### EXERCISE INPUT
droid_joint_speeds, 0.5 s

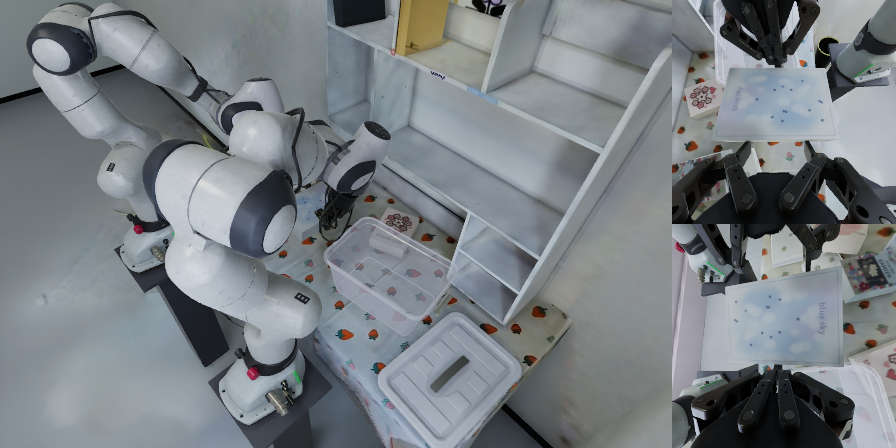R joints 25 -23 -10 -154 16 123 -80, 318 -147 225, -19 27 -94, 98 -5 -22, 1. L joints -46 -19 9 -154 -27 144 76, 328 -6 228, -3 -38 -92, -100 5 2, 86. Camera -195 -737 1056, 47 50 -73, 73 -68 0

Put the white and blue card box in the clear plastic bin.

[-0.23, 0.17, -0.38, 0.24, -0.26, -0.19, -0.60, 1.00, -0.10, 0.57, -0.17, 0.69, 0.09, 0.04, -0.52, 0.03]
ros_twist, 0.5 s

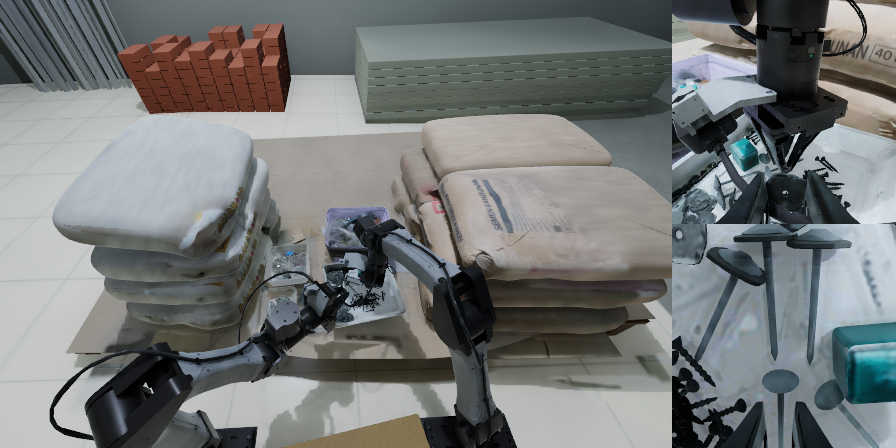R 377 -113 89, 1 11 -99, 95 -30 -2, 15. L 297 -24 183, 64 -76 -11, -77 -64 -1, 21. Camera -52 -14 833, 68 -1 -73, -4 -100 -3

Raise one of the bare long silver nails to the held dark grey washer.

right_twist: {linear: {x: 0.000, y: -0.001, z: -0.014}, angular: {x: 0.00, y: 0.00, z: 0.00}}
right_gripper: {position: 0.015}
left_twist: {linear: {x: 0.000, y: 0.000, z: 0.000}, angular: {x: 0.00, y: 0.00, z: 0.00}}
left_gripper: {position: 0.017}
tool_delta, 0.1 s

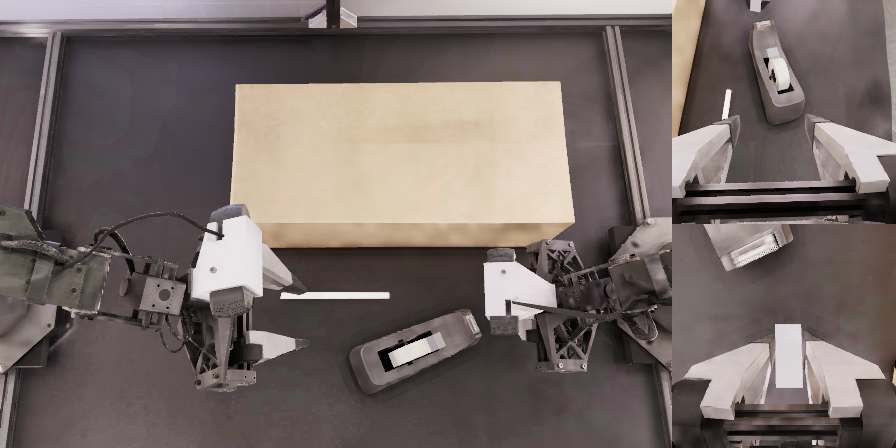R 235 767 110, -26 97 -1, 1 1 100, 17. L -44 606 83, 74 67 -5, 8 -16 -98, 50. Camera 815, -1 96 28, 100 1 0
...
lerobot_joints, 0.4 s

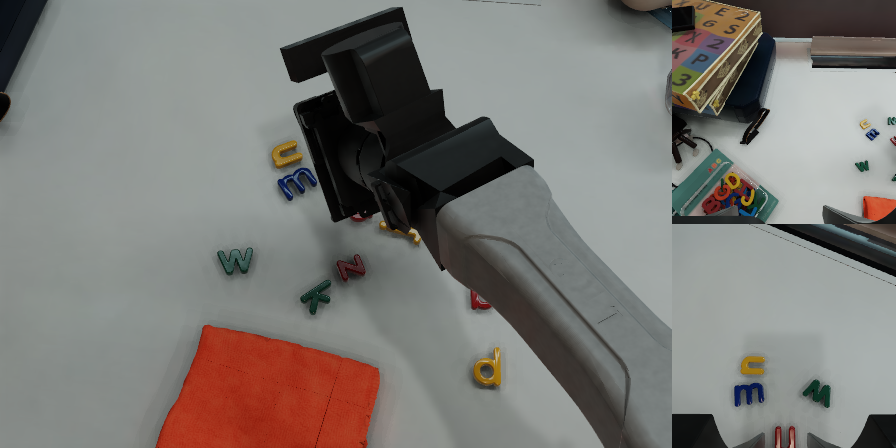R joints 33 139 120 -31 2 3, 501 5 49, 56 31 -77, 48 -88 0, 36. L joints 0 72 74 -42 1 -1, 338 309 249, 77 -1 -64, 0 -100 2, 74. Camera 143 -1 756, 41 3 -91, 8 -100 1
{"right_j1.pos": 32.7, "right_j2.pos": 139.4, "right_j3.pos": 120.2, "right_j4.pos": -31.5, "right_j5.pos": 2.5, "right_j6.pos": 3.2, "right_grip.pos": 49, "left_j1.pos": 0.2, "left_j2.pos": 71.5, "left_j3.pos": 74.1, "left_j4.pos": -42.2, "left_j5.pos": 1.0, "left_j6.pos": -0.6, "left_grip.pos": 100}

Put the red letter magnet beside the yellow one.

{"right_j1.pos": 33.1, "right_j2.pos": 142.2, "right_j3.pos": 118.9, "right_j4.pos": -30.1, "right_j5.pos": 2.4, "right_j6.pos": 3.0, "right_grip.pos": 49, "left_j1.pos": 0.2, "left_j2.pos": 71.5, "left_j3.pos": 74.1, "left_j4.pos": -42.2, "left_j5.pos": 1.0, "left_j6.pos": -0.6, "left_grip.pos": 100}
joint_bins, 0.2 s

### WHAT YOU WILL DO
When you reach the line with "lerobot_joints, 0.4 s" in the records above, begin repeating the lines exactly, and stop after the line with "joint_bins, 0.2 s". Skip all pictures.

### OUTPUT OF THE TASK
lerobot_joints, 0.4 s

R joints 33 139 120 -31 2 3, 501 5 49, 56 31 -77, 48 -88 0, 36. L joints 0 72 74 -42 1 -1, 338 309 249, 77 -1 -64, 0 -100 2, 74. Camera 143 -1 756, 41 3 -91, 8 -100 1
{"right_j1.pos": 32.7, "right_j2.pos": 139.4, "right_j3.pos": 120.2, "right_j4.pos": -31.5, "right_j5.pos": 2.5, "right_j6.pos": 3.2, "right_grip.pos": 49, "left_j1.pos": 0.2, "left_j2.pos": 71.5, "left_j3.pos": 74.1, "left_j4.pos": -42.2, "left_j5.pos": 1.0, "left_j6.pos": -0.6, "left_grip.pos": 100}

Put the red letter magnet beside the yellow one.

{"right_j1.pos": 33.1, "right_j2.pos": 142.2, "right_j3.pos": 118.9, "right_j4.pos": -30.1, "right_j5.pos": 2.4, "right_j6.pos": 3.0, "right_grip.pos": 49, "left_j1.pos": 0.2, "left_j2.pos": 71.5, "left_j3.pos": 74.1, "left_j4.pos": -42.2, "left_j5.pos": 1.0, "left_j6.pos": -0.6, "left_grip.pos": 100}
joint_bins, 0.2 s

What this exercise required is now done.